Komşumuz İran’daki tartışmalar Türkiye’de yaşayanlara tanıdık gelebilir. Haberlere bakılırsa İran’da 12. dönem cumhurbaşkanlığı seçimleri var (seçimler 19 Mayıs’da yapılacak) ve öncesinde önemli tartışmalar yaşanıyor.
İran’da yaşananlar Türkiye’yi geçmişte de ilgilendirmişti, şimdi de ilgilendiriyor. Bu komşu ülkemizle aramızda açık ya da kapalı bir rekabet yaşandığı da söylenebilir. Bütün ülkelerle olduğu gibi İran’la da barış içinde yaşamak herkesin ortak menfaatidir. En kavgalı ülke görünümünde olan Amerika bile İran’la barışırken komşu ülkelerin ‘kavga’ görüntüsü vermesi abes olurdu.
İran söz konusu olduğunda 1980’li yılları hatırlamamak mümkün değil. İran’da yaşanan Humeyni dönemi Türkiye’yi de etkilemişti. 12 Eylül 1980 öncesi şehir sokaklarına yazılan ve İran’daki gelişmeleri öven, örnek gösteren sloganlar her halde unutulmuş değildir.
Aradan yıllar geçti ve İran’daki muhafazakârların önde gelen cumhurbaşkanı adayı olduğu ifade edilen İbrahim Reisi’den önemli bir itiraf duyuldu. İmam Rıza Türbe ve Külliyesi Vakfı Başkanı İbrahim Reisi, “38 yıl sonra hâlâ İslâm devletine yakışır bir yönetime kavuşamadık” demiş. (AA, 29 Nisan 2017)
Başkent Tahran’da düzenlenen ilk seçim mitinginde konuşan Reisi, Hasan Ruhani ve hükümetinin ülkeyi iyi yönetemediğini savunmuş ve şöyle konuşmuş: “38 yıl sonra hâlâ İslâm devletine yakışır bir yönetime ulaşamadık.
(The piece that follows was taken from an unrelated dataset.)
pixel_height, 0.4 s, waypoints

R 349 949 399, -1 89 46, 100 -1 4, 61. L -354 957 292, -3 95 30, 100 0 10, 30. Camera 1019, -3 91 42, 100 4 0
Mustazafların (ezilen ve zayıf kesim) ümidini, ümitsizliğe çevirdiniz. Gençlerin mesken sorununu çözemediniz. (...) Devlet kurumlarındaki idârî sorunlarımız, halk gözetilerek ele alınmalıdır. Var olan bunca kaynağa, zenginliğe rağmen işsizlik sorunu çözülmedi. Gençlerimizin yüzde 30’u işsizdir.”
İran’daki rüşvet ve yolsuzlukların ülkenin kalkınmasını olumsuz etkilediğini, bunun sorumlusunun da hükümet olduğunu anlatan Reisi, ülkede sınıf farklılığının arttığını, zenginle fakir arasındaki mesafenin açıldığını hatırlatmış. Reisi, “Biri yardım parası alamasın, diğeri astronomik maaşlar alsın, biri aç, diğeri tok yatsın, bu olacak şey midir?” değerlendirmesinde bulunmuş.
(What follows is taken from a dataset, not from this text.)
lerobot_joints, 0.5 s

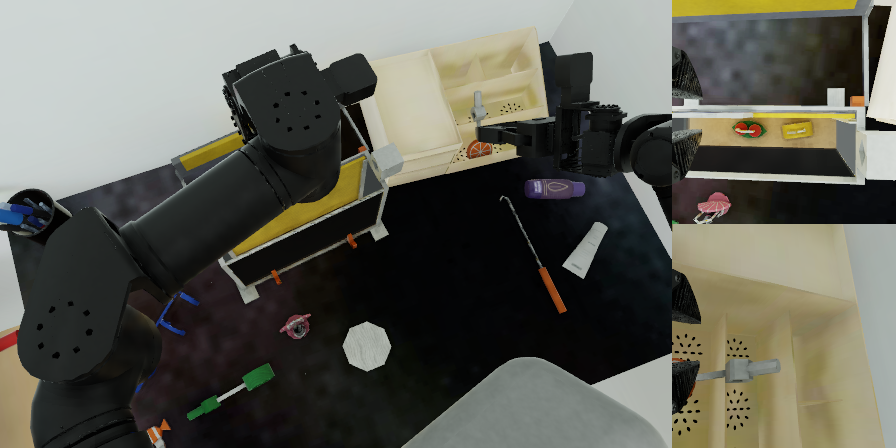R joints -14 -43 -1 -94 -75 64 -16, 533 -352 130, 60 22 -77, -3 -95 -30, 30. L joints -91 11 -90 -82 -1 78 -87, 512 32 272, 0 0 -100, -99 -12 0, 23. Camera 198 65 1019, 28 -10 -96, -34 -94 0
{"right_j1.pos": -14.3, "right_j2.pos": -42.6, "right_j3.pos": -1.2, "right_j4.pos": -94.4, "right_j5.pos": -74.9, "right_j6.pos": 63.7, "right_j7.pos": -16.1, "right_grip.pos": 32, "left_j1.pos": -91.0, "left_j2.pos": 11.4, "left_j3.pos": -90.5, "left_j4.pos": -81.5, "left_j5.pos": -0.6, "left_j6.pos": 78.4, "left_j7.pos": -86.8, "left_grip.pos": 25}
Benzer sıkıntılar başka İslâm ülkelerinde de yaşanmıyor mu? Dışardan bir isim yerine içeriden, hem de cumhurbaşkanlığına aday olan bir muhafazakâr tarafından bu tenkitlerin dile getirilmiş olması her hâlde dikkat çekicidir. “38 yıl sonra hâlâ İslâm devletine yakışır bir yönetime kavuşamadık” tesbiti duymazdan gelinebilir mi? “Var olan bunca kaynağa, zenginliğe rağmen işsizlik sorunu çözülmedi” tesbiti de İslâm âlemini rahatsız eden umumi bir derdin habercisi değil mi? “Biri aç, diğeri tok yatsın, bu olacak şey midir?” sorusu bütün insanlığın cevaplandırması gereken bir soru değil midir?
Bu dertlerin 38 yıl sonra da olsa dile getirilmesi önemildir. Ancak hak, hukuk, adalet ve milletin imkânlarını paylaşmak insanlığın ortak derdidir. Bilhassa İslâm âlemi bu noktaya çok dikkat etmek durumundadır. “Komşusu açken tok yatan bizden değildir!” buyuran bir Peygamberin ümmeti bu hâlde olmamalı. “Bir yer biri bakar, ondan kıyamet kopar”sa gelir dağılımındaki adaletsizliği hemen sona erdirmek gerekir.
Adalet sadece bir ülkenin, bir milletin, bir devletin değil; bütün insanlığın ve dünyanın sahip olması gereken bir değerdir. Adaletin kıymetini bilelim ve birlikte sahip çıkalım.